By sector, again, every major category was seeing wage growth outstripping inflation. Information and technology was still the leader, especially for those positions that are AI capable. There is an AI premium on top of wages, and that is helping skew the sector, but IT proficiency outside of programming is still in high demand.

Surprisingly, manufacturing was second in durable goods, especially in the skilled trades, and forecasts are still showing worker shortages getting worse in the next three years. That could lead firms to hang on to workers more aggressively (including matching other job offers with wage increases). You can see the other sectors in the chart below. Again, this may help shape some of the budgeting that some businesses are doing – although it may not be specific enough for region and sub-sectors of the economy.

Lastly, lower end household incomes are seeing wage growth of 3.6% (still above inflation) while upper income households are seeing it in the 4.8% range. Again, both are above inflation.

One source noted that even the 10-15% wage increases for fast food workers in some states have already disappeared, and many of those workers have started to see those jobs disappear via store closures, relocations, or automation trends that are keeping margins intact (business operators must increase product/service prices or reduce headcount – there are no other basic choices).

Global Economic Data Delivers Stable November

The latest monthly survey results show what has turned out to be a lukewarm month. On a global (comprehensive) level, manufacturing and services sectors were both down month-over-month, but manufacturing was showing just mild expansion while services sectors were stronger.

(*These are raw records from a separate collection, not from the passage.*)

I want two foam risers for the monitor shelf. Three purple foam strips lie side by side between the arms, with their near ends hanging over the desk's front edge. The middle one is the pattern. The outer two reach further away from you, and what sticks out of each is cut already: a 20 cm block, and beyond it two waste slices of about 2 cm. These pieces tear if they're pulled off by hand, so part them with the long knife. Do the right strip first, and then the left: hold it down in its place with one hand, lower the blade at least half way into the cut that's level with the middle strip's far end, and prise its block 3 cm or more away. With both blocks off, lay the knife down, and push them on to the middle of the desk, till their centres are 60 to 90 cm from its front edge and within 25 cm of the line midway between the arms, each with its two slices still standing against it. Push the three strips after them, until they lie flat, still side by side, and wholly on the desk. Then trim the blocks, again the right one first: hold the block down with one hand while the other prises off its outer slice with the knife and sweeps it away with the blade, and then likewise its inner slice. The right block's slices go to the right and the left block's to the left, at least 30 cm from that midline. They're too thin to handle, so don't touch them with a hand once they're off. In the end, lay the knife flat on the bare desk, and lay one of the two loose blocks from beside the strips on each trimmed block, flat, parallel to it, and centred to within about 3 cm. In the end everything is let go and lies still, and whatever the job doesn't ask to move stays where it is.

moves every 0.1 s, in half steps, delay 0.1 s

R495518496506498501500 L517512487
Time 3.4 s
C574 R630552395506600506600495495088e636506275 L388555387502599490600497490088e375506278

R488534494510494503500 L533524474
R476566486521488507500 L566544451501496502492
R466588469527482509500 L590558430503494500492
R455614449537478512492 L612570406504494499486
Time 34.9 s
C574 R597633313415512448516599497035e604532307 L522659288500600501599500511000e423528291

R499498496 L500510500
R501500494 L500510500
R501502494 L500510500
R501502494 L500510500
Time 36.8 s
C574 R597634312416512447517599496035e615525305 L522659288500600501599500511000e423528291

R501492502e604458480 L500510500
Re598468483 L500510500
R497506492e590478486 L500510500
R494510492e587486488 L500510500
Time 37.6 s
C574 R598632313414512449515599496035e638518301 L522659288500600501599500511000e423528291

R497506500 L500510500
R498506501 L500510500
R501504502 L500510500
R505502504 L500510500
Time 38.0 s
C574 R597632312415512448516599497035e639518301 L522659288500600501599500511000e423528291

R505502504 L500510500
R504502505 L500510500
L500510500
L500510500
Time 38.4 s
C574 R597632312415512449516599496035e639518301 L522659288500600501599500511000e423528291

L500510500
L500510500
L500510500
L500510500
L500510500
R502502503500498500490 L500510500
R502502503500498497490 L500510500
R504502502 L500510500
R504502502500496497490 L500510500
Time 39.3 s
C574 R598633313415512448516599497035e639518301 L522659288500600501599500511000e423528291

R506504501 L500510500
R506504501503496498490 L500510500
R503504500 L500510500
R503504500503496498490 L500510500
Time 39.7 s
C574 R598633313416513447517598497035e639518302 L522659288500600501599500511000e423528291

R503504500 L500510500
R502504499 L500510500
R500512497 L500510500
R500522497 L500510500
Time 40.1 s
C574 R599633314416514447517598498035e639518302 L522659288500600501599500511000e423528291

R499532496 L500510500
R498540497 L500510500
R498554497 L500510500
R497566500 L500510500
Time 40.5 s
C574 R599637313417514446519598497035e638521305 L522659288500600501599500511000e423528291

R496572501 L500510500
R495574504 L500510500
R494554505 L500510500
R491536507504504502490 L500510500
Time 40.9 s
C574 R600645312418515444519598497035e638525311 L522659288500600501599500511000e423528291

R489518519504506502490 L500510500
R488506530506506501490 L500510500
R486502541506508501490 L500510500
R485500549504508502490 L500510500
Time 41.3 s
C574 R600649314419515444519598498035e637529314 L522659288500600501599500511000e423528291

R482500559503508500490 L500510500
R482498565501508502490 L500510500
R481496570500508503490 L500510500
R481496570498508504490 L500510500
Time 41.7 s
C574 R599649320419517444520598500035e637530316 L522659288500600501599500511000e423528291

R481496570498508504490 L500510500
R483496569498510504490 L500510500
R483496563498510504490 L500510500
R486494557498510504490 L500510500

The services sector typically dominates most developed nations’ GDP. In most economies, it can contribute between 60-70% of GDP. Economists look to these sectors most in trying to determine whether a country is in recession or an expansion phase.

Therefore, saying that only one major group had a services sector in contraction is a pretty solid statement for global spending. And the Canadian survey is fairly ne, so a reading of 44.3 may not be that accurate.

It is tough to see how Canada can be in recession (both manufacturing and services sectors in contraction) while countries like the UK, Germany, the Eurozone, etc. are showing both sectors in expansion. Canada has been hit economically with tough trade uncertainty, but generally the services sector should continue to be growing – and this measure is in deep contraction at 44.3 points.

Across the world, business leaders are generally confused. They want to be optimistic about 2026, but uncertainty is still prevailing – and dominating their mindset. It makes them approach cash retention conservatively, and they remain reserved with investment and spending.

Right now, the market is looking for the next consumer-level growth engine. Many thought that AI and robotics would be that engine – but until robotics hits a household level (each household providing individual adoption opportunities), everyone may still be waiting for the great catalyst to show up.

NAR Housing Forecast for 2026

The National Association of Realtors released its latest forecast for 2026, and it showed a potential 5% increase in new home starts in 2026. This would push starts from ~1.31 million this year (~1.35M in ’24) to ~1.45M in 2026. That increase of 140K more homes would create effectively 980,000 more full truckloads of freight demand, if historical ratios hold. This forecast improvement will depend on the Fed lowering interest rates, and more importantly, the 10-Year US Treasury yields following them down.